Business Diary: Michael Gove gets educated on PFI
A wonderfully malicious piece of gossip doing the rounds at Westminster. Word is that Education Secretary Michael Gove's decision to reintroduce the private finance initiative so as to fund £2bn of schools came about because he finally understood how the system worked. Gove had been so anti-PFI because he thought that the private company took ownership of the school after its 25- to 35-year contract had ended. So it's a Diary dunce's hat for the Rick Moranis lookalike.
That sponsorship money's worth it
Still at Westminster, with the Olympics countdown now in full swing, there is disappointment for the US conglomerate General Electric, which is spending millions as an official sponsor of the Games, partly for the access to the rich and powerful that the event provides. The pollster Populus has been studying which brands have been able to associate themselves with the event in the minds of MPs, and it's bad news. Just 6 per cent of our parliamentarians identified GE as a sponsor. On the other hand, almost a third picked Nike as a sponsor, when it is no such thing. Makes you think these MPs are just making stuff up.
New newspaper boss tickled pink
"I am gay to make known Ashley's appointment," Johnston Press chairman Ian Russell apparently says in the newspaper group's press release announcing Ashley Highfield as chief executive. Er, come again? A Dow Jones Newswires story that clearly went through the wringer of Google Translate a couple too many times became a hilarious hit on Twitter last night. The "informal journal publishing house" has made Mr Highfield an "arch executive", we are told. The story so tickled the new boss that he retweeted it.
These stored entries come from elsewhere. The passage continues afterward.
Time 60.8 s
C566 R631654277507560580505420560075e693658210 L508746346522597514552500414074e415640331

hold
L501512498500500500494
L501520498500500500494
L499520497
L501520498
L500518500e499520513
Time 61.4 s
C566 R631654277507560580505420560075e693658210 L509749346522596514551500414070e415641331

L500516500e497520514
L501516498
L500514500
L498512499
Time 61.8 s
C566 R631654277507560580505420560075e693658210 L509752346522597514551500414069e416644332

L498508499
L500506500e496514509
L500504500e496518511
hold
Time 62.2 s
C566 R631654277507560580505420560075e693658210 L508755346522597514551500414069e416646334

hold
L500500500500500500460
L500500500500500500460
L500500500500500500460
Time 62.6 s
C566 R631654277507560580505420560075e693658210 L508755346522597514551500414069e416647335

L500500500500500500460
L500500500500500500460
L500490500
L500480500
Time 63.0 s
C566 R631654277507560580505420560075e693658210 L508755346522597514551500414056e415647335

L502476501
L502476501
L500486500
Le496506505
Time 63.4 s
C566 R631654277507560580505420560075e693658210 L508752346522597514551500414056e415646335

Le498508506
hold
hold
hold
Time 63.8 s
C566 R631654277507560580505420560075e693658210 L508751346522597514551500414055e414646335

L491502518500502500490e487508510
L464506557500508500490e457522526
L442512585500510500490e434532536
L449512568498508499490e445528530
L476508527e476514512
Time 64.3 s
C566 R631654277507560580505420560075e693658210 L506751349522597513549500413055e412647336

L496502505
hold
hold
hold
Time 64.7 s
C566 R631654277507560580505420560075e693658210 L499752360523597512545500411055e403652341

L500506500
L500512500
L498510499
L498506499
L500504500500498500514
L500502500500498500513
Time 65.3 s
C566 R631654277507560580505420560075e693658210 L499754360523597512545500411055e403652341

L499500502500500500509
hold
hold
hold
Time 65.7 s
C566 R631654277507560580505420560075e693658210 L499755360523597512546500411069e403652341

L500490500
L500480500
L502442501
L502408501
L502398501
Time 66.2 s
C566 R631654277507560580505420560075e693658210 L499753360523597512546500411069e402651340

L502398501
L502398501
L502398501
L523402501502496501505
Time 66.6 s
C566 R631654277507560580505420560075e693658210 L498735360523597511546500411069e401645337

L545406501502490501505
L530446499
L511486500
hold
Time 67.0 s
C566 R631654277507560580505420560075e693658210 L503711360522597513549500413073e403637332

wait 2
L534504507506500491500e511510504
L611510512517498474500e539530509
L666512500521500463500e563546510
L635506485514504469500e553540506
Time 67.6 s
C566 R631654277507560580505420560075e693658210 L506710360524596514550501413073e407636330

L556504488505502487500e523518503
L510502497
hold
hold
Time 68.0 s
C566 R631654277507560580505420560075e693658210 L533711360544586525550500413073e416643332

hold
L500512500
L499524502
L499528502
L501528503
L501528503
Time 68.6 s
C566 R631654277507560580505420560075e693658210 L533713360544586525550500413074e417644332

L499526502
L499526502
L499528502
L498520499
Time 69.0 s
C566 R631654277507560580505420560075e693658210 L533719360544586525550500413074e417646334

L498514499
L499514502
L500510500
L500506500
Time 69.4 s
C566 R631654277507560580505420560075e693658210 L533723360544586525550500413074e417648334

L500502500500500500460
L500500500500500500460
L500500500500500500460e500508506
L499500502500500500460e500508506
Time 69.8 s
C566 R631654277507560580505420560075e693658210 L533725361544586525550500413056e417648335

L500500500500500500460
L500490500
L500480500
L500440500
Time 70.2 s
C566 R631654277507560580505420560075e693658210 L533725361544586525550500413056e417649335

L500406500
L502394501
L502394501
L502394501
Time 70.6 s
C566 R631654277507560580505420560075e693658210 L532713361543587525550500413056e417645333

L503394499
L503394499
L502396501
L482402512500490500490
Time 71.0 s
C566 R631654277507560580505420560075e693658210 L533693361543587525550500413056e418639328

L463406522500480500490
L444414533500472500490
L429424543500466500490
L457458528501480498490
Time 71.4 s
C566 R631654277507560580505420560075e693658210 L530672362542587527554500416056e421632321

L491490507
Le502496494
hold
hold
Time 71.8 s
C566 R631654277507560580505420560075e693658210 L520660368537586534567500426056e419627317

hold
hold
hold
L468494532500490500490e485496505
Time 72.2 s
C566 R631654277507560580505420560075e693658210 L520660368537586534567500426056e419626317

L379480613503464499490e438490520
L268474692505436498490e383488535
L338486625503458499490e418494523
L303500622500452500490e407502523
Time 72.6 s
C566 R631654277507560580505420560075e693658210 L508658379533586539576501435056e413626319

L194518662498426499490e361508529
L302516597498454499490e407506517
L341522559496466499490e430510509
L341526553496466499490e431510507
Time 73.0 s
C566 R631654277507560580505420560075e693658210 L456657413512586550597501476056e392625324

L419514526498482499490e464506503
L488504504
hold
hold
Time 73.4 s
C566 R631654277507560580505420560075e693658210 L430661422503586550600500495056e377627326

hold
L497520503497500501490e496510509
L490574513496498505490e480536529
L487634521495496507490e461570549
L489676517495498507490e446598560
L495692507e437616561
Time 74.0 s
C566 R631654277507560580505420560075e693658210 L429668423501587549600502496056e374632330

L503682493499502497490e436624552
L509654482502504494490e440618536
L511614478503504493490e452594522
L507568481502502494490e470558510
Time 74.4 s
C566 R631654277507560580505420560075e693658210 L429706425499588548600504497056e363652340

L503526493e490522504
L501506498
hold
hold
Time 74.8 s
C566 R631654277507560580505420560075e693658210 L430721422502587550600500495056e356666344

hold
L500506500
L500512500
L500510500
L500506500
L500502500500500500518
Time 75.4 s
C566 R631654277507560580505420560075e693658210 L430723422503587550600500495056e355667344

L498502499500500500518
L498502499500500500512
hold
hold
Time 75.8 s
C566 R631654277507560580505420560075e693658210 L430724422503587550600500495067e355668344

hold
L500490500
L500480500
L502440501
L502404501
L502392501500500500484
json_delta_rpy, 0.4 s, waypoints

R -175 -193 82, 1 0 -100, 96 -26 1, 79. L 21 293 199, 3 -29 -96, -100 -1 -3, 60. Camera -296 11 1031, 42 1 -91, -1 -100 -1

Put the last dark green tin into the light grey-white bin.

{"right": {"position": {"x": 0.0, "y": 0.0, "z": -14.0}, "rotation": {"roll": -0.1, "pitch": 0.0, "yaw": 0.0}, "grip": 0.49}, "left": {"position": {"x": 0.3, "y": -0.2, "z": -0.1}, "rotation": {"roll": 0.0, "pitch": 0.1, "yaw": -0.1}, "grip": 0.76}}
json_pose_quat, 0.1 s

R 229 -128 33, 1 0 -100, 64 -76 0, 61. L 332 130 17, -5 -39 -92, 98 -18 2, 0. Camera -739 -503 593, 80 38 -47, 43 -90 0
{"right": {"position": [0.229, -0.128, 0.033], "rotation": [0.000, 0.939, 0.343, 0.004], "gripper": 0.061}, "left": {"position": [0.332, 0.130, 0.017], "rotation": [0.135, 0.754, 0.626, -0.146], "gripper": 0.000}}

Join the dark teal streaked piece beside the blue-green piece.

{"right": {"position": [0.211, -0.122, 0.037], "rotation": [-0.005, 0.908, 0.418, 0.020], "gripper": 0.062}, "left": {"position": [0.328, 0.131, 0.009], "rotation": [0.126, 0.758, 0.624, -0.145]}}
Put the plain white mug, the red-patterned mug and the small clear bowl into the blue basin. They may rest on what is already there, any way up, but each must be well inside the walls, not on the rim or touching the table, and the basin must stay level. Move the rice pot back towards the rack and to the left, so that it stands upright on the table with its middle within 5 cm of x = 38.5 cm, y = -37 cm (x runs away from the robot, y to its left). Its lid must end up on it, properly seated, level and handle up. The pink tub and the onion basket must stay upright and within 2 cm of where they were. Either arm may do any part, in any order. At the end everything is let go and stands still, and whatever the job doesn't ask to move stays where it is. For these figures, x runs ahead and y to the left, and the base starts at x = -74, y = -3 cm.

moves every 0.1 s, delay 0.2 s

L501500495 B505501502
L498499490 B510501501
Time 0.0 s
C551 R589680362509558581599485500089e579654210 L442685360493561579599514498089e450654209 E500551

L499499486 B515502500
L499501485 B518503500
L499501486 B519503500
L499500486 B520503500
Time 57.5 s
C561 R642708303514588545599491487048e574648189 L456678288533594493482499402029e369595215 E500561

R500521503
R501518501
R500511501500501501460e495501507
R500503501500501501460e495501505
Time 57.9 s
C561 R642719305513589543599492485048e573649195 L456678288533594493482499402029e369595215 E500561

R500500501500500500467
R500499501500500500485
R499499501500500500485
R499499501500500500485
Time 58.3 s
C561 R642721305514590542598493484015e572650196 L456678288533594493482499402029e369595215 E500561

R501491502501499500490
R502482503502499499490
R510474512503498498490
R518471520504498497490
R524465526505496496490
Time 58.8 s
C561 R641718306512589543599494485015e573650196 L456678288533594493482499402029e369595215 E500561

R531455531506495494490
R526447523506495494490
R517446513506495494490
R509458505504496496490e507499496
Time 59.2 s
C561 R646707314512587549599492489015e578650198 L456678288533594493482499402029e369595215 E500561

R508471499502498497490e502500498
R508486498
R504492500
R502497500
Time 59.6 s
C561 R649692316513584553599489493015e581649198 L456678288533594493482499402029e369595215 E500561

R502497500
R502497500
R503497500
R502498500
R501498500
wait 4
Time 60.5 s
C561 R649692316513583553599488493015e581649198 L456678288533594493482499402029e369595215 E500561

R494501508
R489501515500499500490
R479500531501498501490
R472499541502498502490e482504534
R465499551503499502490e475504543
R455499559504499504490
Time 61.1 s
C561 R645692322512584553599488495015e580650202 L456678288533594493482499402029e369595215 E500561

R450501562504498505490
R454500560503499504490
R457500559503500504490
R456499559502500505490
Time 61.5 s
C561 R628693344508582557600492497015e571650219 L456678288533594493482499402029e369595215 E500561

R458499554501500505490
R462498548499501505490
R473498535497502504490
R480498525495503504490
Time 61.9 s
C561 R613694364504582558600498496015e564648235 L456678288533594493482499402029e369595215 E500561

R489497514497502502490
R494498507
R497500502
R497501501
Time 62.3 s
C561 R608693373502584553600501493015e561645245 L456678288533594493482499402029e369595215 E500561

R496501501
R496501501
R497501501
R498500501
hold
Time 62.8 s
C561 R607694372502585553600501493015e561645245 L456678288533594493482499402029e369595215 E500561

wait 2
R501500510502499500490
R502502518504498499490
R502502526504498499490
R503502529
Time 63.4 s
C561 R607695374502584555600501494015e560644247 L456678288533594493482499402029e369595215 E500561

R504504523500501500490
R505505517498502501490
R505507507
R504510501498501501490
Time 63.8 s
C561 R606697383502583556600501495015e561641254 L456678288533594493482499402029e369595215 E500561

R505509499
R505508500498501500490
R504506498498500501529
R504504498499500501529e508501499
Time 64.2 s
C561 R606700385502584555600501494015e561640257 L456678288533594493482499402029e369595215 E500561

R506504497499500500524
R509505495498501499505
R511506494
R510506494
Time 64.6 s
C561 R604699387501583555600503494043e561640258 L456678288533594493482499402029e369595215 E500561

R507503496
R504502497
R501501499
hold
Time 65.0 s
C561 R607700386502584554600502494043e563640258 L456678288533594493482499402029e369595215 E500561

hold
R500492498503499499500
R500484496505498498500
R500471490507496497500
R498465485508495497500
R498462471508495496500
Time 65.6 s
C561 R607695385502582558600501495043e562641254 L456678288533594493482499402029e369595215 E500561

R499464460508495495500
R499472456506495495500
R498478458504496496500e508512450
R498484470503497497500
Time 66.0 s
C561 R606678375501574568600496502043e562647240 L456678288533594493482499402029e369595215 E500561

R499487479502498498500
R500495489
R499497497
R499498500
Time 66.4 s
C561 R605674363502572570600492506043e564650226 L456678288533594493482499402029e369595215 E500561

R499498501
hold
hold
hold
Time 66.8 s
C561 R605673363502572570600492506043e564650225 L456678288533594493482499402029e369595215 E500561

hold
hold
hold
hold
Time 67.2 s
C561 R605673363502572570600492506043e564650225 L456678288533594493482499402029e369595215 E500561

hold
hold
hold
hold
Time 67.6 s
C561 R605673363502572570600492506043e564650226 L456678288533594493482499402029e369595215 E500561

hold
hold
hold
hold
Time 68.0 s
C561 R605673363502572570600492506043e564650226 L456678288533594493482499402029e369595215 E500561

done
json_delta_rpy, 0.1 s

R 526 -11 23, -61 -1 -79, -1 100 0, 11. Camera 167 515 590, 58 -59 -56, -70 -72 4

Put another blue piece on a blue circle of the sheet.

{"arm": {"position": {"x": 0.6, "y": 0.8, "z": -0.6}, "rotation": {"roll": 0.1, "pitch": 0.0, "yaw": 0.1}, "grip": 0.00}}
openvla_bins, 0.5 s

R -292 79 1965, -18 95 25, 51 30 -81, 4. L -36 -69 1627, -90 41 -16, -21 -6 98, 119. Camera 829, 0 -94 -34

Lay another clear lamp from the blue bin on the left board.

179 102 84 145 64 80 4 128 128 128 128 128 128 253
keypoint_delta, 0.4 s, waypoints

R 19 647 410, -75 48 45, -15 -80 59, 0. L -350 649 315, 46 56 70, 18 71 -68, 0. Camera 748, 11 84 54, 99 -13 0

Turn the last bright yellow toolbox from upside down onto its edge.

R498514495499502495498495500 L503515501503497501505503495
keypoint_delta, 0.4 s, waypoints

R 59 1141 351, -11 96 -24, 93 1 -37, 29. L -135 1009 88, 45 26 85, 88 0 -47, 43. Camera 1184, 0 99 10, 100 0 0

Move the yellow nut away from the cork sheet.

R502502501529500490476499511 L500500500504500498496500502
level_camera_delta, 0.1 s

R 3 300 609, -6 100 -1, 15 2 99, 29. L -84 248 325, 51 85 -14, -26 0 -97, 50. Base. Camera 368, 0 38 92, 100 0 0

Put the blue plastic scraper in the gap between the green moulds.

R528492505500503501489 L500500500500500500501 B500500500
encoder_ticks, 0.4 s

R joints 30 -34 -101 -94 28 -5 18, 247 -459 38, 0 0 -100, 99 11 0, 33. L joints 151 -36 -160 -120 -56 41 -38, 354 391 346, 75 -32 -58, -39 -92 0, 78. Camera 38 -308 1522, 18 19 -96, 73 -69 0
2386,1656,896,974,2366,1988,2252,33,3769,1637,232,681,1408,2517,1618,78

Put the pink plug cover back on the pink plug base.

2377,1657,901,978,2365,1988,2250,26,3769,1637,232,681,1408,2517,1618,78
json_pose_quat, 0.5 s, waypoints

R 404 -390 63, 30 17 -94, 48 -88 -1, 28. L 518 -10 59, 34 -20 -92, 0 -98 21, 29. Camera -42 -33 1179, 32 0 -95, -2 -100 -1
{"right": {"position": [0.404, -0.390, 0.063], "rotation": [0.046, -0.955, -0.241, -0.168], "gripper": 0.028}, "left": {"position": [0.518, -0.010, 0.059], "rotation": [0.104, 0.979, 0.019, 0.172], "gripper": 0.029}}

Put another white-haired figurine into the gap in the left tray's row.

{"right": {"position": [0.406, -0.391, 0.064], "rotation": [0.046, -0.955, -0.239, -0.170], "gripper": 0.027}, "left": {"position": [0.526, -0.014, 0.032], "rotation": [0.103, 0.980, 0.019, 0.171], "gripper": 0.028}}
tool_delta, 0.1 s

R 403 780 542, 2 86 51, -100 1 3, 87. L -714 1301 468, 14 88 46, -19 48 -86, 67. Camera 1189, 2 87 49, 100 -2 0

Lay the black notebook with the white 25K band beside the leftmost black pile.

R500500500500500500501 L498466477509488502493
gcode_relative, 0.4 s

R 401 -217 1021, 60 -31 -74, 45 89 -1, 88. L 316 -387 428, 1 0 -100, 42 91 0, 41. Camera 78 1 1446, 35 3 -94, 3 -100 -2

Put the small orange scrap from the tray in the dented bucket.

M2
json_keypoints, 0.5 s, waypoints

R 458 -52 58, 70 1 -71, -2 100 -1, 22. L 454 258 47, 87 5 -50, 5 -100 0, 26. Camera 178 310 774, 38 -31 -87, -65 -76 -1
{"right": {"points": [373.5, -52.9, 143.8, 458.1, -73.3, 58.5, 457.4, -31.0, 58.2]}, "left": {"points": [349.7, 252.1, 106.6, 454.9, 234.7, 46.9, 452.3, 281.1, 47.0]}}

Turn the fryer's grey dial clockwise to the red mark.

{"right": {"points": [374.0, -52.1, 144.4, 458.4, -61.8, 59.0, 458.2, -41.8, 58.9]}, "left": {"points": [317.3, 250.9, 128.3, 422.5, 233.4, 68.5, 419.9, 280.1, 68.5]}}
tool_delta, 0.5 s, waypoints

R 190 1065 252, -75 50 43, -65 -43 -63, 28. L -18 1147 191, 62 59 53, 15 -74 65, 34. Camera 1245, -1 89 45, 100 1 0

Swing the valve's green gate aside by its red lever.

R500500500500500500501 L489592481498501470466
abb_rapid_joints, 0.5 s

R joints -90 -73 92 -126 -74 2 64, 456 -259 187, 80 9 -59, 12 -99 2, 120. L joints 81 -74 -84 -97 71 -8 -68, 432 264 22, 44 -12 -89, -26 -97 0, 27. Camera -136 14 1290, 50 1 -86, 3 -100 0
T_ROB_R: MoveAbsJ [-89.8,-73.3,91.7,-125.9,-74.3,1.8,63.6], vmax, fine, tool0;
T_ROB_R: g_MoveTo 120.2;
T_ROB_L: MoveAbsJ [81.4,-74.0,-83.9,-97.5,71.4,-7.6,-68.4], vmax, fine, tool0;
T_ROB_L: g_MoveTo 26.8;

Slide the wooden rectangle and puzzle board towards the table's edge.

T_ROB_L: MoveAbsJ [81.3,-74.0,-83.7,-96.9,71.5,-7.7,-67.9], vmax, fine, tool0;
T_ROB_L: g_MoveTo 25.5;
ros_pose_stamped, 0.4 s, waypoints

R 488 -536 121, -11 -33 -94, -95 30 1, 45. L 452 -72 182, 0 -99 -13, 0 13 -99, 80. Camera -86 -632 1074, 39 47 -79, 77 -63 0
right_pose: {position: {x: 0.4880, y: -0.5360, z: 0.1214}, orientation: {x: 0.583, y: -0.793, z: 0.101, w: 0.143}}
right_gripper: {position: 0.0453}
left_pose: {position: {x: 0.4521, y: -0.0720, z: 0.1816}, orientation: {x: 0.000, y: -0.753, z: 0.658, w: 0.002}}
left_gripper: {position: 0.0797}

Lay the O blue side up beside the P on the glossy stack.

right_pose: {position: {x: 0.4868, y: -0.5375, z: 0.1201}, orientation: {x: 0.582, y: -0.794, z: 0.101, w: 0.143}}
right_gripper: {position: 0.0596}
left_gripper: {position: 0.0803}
Road rage breaks out over Virgin
Good to see the behind-the-hands briefing war between the nation's telecoms companies breaking into the open. Spin doctors who gleefully point out the bad numbers in each other's subscriber figures usually stay in the shadows, but The Sun quoted a BT insider, saying "the Ferrari's out of first gear, it's now in reverse", referring to its self-proclaimed Ferrari broadband. Will Virgin respond? Time to check the BT vans for slashed tyres.